Мы прошли в комнату, где сразу увидели всех трех кошек.

Одна устроилась на подоконнике, возле батареи, вторая — в углу дивана, а третья — под телевизионным столиком. И вся троица предпочитала наблюдать за нами издали, не пытаясь познакомиться поближе.

Александр Степанович жестом пригласил нас сесть за круглый стол посередине комнаты, сел сам и спросил:

— Так что вы хотели узнать?

— Нас интересует та история, из-за которой вы впервые попали в больницу, — сказал Яков Никодимович. — Это было в конце сорок шестого года?

Александр Степанович помрачнел.

— Ту историю я вспоминать не желаю… Да и не могу.

— Почему? — спросил Яков Никодимович.

— Опасно это, — ответил старик.

— Неужели до сих пор опасно? — мягко проговорил Яков Никодимович. — Столько лет прошло…

— Прошло-то прошло, да все эти года вот тут сидят! — Старик похлопал себя по затылку. — Лечили меня из-за этой истории, чуть не залечили, и подписку я давал, что все осознал и никому ничего рассказывать не буду… Не буду, в смысле, смущать людей своими фантазиями. На веки вечные подписался.

— Все же переменилось, — сказал Яков Никодимович. — Можно сказать, в другой стране живем. Теперь, пожалуйста, можно спокойно рассказывать обо всем, что запрещалось раньше. Все подписки отменены.

— А государственная тайна? — возразил Александр Степанович. — Я же и за государственную тайну расписывался. Нет, мил человек, не искушай меня, я новых неприятностей под самый конец жизни не хочу. Если только с этим пришли, так лучше уходите подобру-поздорову.

— Вы знаете, что на металлургическом комбинате появился человек по имени Александр Ковач? — спросил Яков Никодимович.

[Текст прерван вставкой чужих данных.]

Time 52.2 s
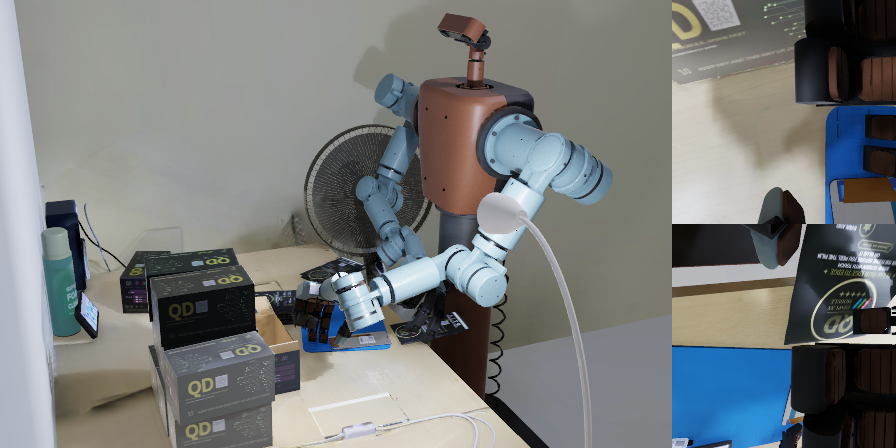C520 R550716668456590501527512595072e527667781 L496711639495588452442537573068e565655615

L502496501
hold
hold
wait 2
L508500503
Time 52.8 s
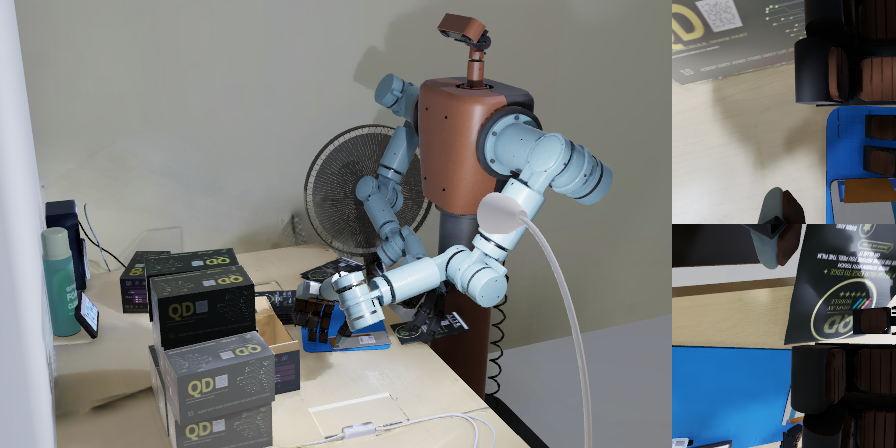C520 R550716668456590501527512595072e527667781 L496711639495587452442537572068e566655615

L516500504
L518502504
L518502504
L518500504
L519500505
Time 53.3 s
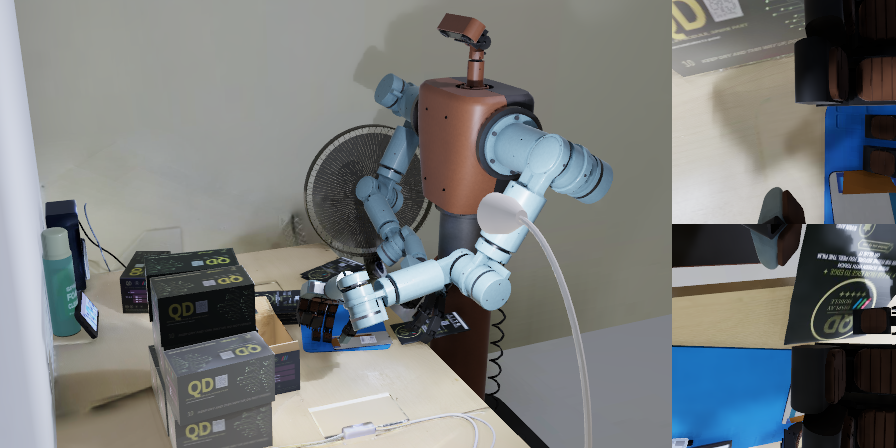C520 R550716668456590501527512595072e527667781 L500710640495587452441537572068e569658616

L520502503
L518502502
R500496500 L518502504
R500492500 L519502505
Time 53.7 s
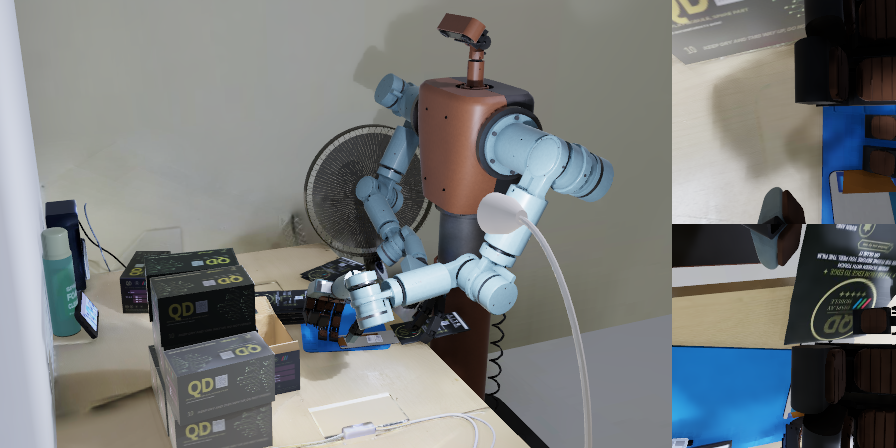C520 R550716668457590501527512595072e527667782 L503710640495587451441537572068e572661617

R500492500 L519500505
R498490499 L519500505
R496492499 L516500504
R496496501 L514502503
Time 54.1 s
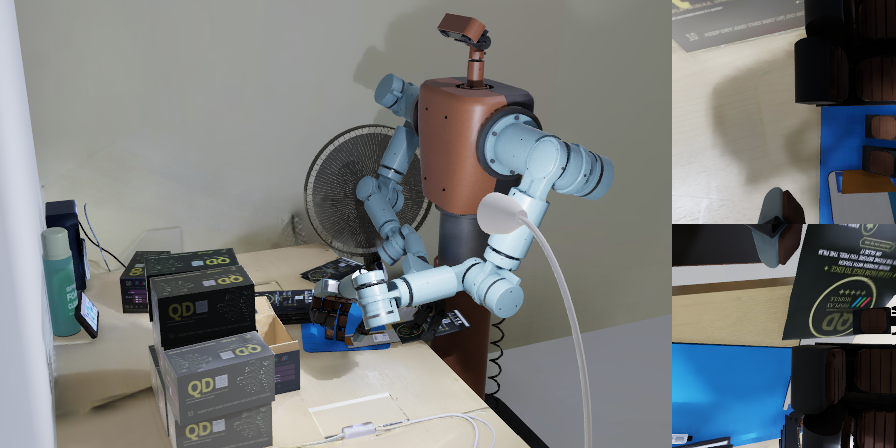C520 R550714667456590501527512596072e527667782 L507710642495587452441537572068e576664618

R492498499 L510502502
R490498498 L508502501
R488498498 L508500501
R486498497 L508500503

— Как не знать! Слухом земля полнится. Так и подмывает меня сходить и поглядеть на этого Ковача, тот или не тот. Но боязно.

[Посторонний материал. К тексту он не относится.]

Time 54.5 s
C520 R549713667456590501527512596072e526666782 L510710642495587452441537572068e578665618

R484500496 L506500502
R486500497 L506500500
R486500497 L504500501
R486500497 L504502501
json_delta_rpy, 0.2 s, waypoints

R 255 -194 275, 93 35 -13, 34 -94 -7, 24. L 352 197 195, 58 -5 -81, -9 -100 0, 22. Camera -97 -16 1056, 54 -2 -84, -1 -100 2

— От чего же боязно? — поинтересовался Яков Никодимович.

— А от того, — старик не выдержал, прорвало его, — что я сам видел, как этот Ковач… То есть тот Ковач, но это неважно! Как он исчез, в печи исчез, в расплавленном огненном металле! Будто нырнул, без вопля и без всяких примет, что живая плоть сгорает! Одному из наших вообще стало плохо… Да это же и представить себе нельзя, чтобы человек по доброй воле кинулся в адову реку! Лучше хоть с голоду загнуться, хоть в лагерях, хоть пулю получить… А пули-то от него отскакивали! Нам говорили, будто это мы плохо стреляли, мимо! Стрелять то мы умели! Правду, видно, тогдашние старики доказывали, что и не человек это вовсе был!.. А может, и тот профессор был прав, что меня от больниц избавил… — задумчиво добавил Александр Степанович. И, не дожидаясь наших вопросов, продолжил: — Нас тогда всех троих, кого послали арестовывать Ковача, в дурдом отправили. Ну, понятное дело, когда начальству докладывают, что арестовать шпиона не удалось, потому как он сперва приказу «без сопротивления сдаться» не подчиняется, потом от него пули отскакивают, а под конец он в кипящем металле исчезает ровно в доме родном, — так начальство только одно решить может: у всех мозги набекрень, после того, как увидели, какую лютую смерть человек принял! Свидетелями-то были сами сталевары! Но все, кто тогда присутствовал в цехе, стали отнекиваться: мол, ничего не видели, ничего не знаем, ваши люди хотели арестовать Ковача — это да, а стреляли или нет, мы разобрать не могли, слишком шумно было в цехе. А куда Ковач делся, мы не видели. Он, мол, на рабочей площадке мартена в тот момент только один и был, может, и свалился в металл, но мы о том свидетельствовать не можем, потому как не перед нашими глазами это происходило. А Челобитьев, он вообще высказался в том смысле, что, мол, может, они его и подстрелили, и он уже мертвым в металл свалился. Как же, мертвым!..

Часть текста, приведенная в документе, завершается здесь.